Many residents of the province, located along the porous border with Afghanistan, are wary of polio vaccine. Clerics and conservative Islamist militants claimed that it was a Western plot to hurt or sterilize children.

Dr. Imtiaz Ali Shah, head of the provincial government's polio surveillance cell in Khyber Pakhtunkhwa, warned that the false polio markers were the last threat in the fight against polio.

"Our immunization teams first ask parents if their children are vaccinated," says Shah. "To confirm this, we check if the children have marks on their fingers.If this is the case, it means that they were vaccinated.But we then realized that some parents had applied false marks. on their children before the polio teams arrive in their areas ".

On May 16, a Pakistani health worker delivers polio vaccines to a child at a Lahore station in Lahore.

On May 16, a Pakistani health worker delivers polio vaccines to a child at a Lahore station in Lahore.

Shah said the suspicions were raised when 17 of the 45 polio cases recorded this year are from the same city – Bannu – a city of 50,000 in the north-west of the country.

In the past, the city has been the scene of deadly attacks against polio workers and it is known that activists are active in the region.

Shah brought a team of health officials to Bannu to see if the children with finger marks had been vaccinated.

"When we checked some kids, we discovered that they were not immune," he says.

Shah says the provincial government in Bannu is planning plans to solve the problem of pinky's fake brands. In the past, polio teams reported to the police from parents who refused to immunize their children.

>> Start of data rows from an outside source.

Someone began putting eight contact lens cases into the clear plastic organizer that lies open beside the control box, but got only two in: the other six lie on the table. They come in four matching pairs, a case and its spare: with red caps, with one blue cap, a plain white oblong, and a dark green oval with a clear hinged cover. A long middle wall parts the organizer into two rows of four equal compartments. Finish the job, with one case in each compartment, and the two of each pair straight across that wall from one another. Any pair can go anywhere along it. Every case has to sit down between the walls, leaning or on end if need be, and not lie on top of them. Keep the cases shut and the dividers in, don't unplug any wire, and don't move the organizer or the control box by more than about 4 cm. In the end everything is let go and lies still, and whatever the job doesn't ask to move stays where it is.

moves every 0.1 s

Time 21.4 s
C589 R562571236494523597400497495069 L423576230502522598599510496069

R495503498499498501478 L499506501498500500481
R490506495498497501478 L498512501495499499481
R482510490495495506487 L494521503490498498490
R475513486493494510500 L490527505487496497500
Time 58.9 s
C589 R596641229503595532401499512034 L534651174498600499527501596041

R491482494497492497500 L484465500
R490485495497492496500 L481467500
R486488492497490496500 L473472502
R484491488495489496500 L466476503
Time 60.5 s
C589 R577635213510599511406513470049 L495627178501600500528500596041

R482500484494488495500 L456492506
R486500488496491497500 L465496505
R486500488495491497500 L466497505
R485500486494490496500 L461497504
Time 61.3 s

But since then, polio workers have stopped filing complaints with the authorities. He also said that the government has launched a media campaign targeting parents, religious and teachers to dispel the myths about vaccinations.

In April, a vaccination campaign in the province was thwarted by widespread panic caused by rumors that children would have fainted or vomited after being vaccinated.

As rumors spread, thousands of panicked parents rushed their children to hospitals in the provincial capital, Peshawar, forcing health facilities to declare emergencies. The rumors turned out to be wildly exaggerated.

Public health studies conducted in Pakistan have shown that maternal illiteracy and low parental knowledge about vaccines – as well as about poverty and rural residence – are the main factors to consider. factors that most often influence if parents vaccinate their children against the polio virus.

Mistrust of Western governments funding immunization programs is also fueling anti-vaccine propaganda, particularly after the CIA reportedly organized a fake anti-hepatitis vaccination campaign in 2011 to confirm the location. Al-Qaeda leader Osama Bin Laden, who resided there. Abottabad, where he was killed by the US Seal.

Since then, some religious have even published fatwas saying that children who become paralyzed or die of polio are "martyrs" because they refused to be trapped by a "Western plot".

Pakistani activists also announced that vaccines manufactured in the West contained pork fat or alcohol, two substances banned in Islam.

Activists in Pakistan have kidnapped, beaten and murdered dozens of vaccinators or their armed police escorts in recent years in an effort to end local polio campaigns.